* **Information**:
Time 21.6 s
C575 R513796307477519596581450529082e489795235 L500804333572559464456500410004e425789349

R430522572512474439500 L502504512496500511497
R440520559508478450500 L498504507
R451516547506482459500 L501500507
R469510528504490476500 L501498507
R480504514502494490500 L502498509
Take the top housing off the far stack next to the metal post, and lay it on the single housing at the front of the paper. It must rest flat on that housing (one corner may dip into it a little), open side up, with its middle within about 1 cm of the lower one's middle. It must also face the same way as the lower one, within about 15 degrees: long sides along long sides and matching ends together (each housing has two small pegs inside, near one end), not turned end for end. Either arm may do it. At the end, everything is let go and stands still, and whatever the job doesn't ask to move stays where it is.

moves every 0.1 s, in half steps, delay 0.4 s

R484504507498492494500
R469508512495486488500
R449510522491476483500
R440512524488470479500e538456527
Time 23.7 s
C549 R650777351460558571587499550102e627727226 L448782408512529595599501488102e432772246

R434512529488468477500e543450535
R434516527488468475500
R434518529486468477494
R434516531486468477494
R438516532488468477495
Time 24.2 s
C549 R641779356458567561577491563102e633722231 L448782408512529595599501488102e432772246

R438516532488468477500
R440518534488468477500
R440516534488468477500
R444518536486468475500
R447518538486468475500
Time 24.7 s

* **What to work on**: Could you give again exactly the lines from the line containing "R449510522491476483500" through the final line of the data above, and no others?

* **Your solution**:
R449510522491476483500
R440512524488470479500e538456527
Time 23.7 s
C549 R650777351460558571587499550102e627727226 L448782408512529595599501488102e432772246

R434512529488468477500e543450535
R434516527488468475500
R434518529486468477494
R434516531486468477494
R438516532488468477495
Time 24.2 s
C549 R641779356458567561577491563102e633722231 L448782408512529595599501488102e432772246

R438516532488468477500
R440518534488468477500
R440516534488468477500
R444518536486468475500
R447518538486468475500
Time 24.7 s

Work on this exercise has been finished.